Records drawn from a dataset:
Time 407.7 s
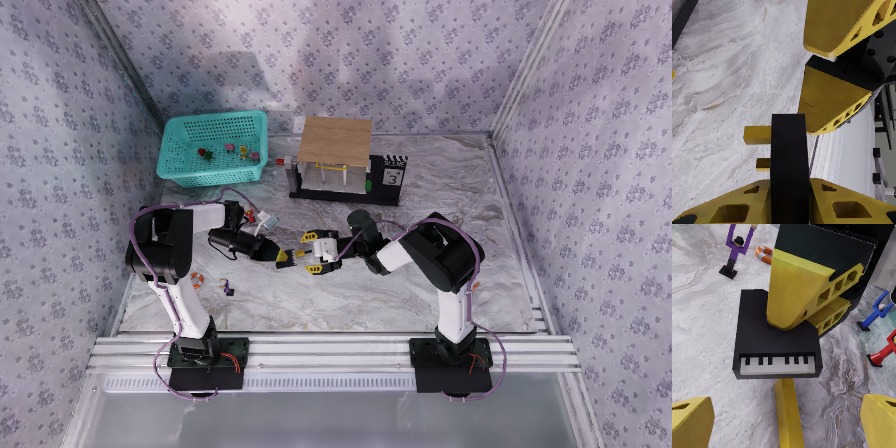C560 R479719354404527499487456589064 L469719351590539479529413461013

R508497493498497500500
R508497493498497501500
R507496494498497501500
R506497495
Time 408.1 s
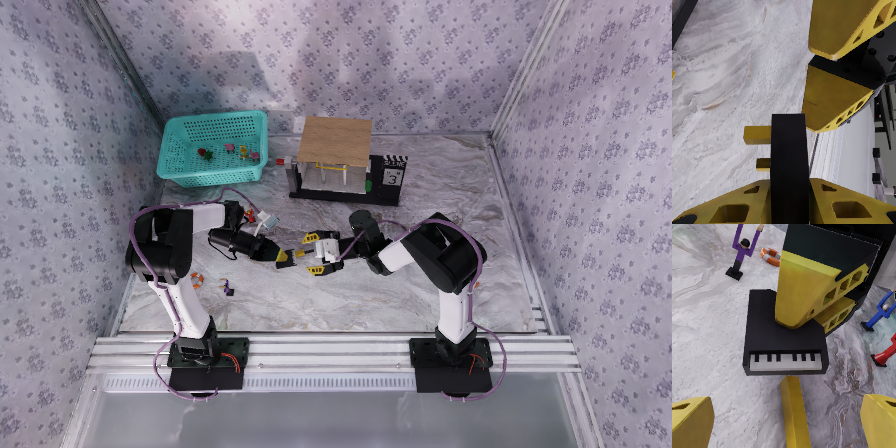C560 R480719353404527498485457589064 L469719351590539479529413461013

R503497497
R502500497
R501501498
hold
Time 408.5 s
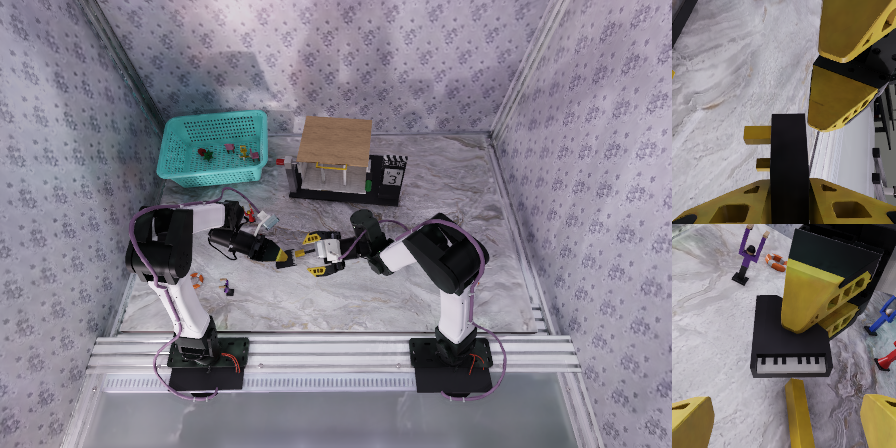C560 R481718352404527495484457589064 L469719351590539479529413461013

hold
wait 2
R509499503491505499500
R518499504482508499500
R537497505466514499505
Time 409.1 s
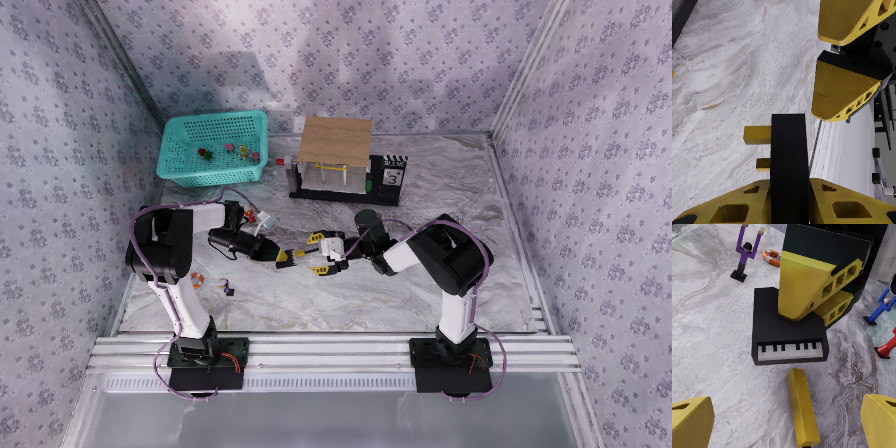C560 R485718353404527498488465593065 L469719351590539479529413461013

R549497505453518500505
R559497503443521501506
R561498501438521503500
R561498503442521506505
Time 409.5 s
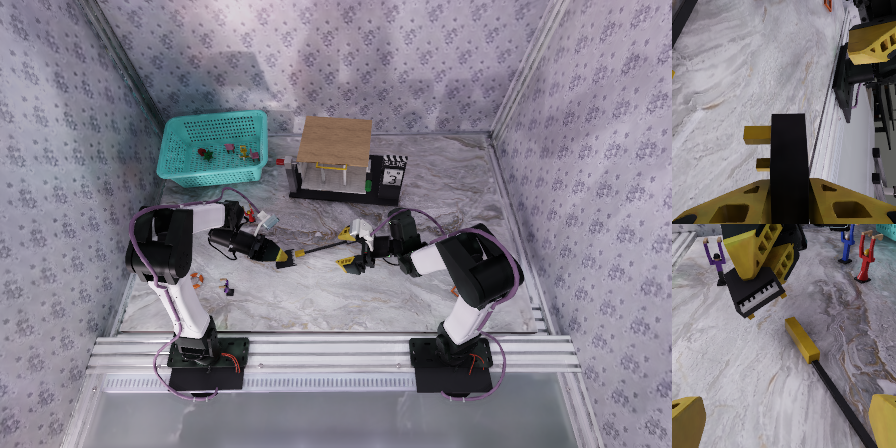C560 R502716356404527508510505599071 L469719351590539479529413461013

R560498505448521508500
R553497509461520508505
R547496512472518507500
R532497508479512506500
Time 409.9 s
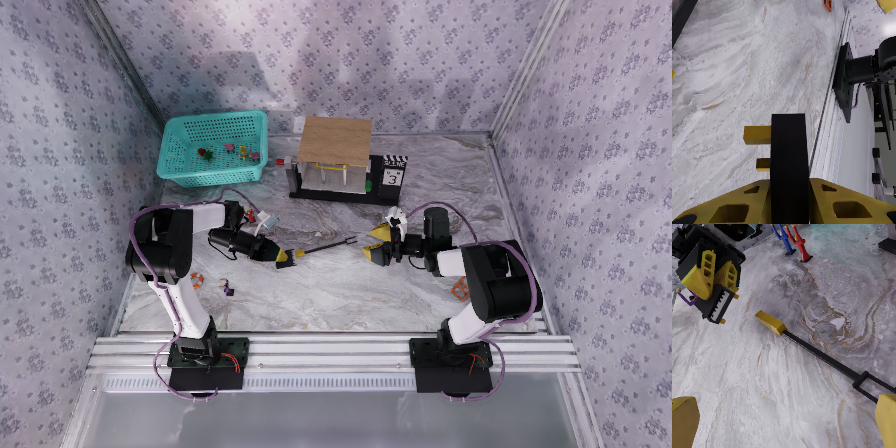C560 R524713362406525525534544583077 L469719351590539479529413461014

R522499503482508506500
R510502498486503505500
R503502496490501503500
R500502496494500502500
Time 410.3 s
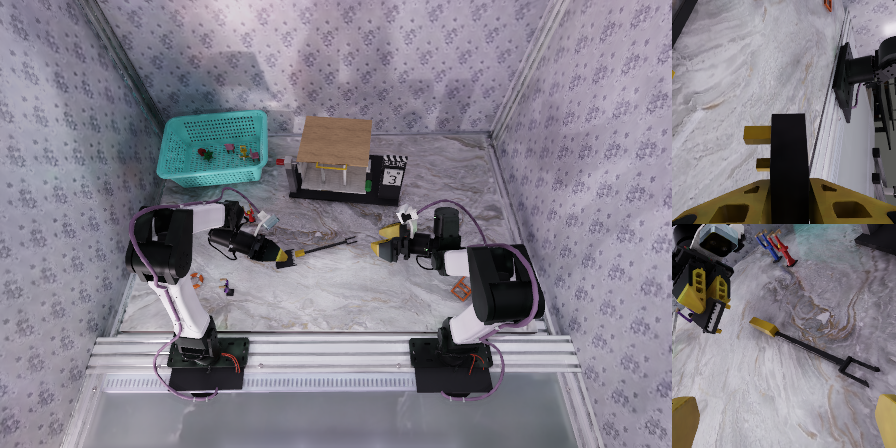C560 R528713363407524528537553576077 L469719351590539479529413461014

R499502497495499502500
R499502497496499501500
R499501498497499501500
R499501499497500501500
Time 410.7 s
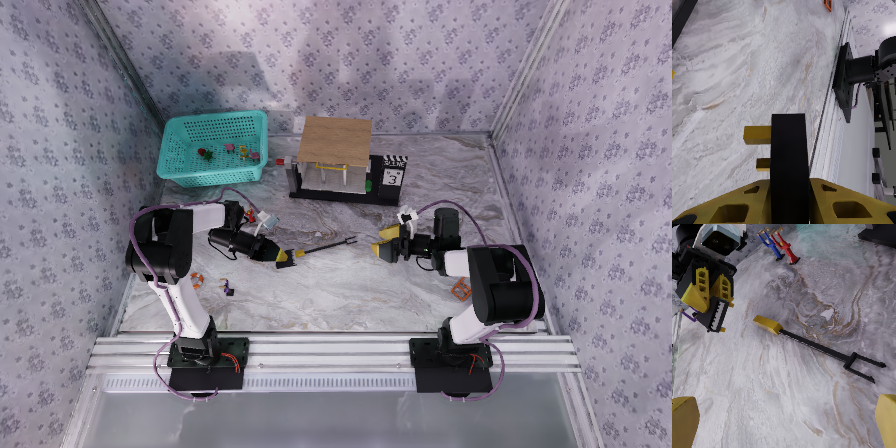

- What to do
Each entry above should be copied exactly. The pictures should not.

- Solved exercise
Time 407.7 s
C560 R479719354404527499487456589064 L469719351590539479529413461013

R508497493498497500500
R508497493498497501500
R507496494498497501500
R506497495
Time 408.1 s
C560 R480719353404527498485457589064 L469719351590539479529413461013

R503497497
R502500497
R501501498
hold
Time 408.5 s
C560 R481718352404527495484457589064 L469719351590539479529413461013

hold
wait 2
R509499503491505499500
R518499504482508499500
R537497505466514499505
Time 409.1 s
C560 R485718353404527498488465593065 L469719351590539479529413461013

R549497505453518500505
R559497503443521501506
R561498501438521503500
R561498503442521506505
Time 409.5 s
C560 R502716356404527508510505599071 L469719351590539479529413461013

R560498505448521508500
R553497509461520508505
R547496512472518507500
R532497508479512506500
Time 409.9 s
C560 R524713362406525525534544583077 L469719351590539479529413461014

R522499503482508506500
R510502498486503505500
R503502496490501503500
R500502496494500502500
Time 410.3 s
C560 R528713363407524528537553576077 L469719351590539479529413461014

R499502497495499502500
R499502497496499501500
R499501498497499501500
R499501499497500501500
Time 410.7 s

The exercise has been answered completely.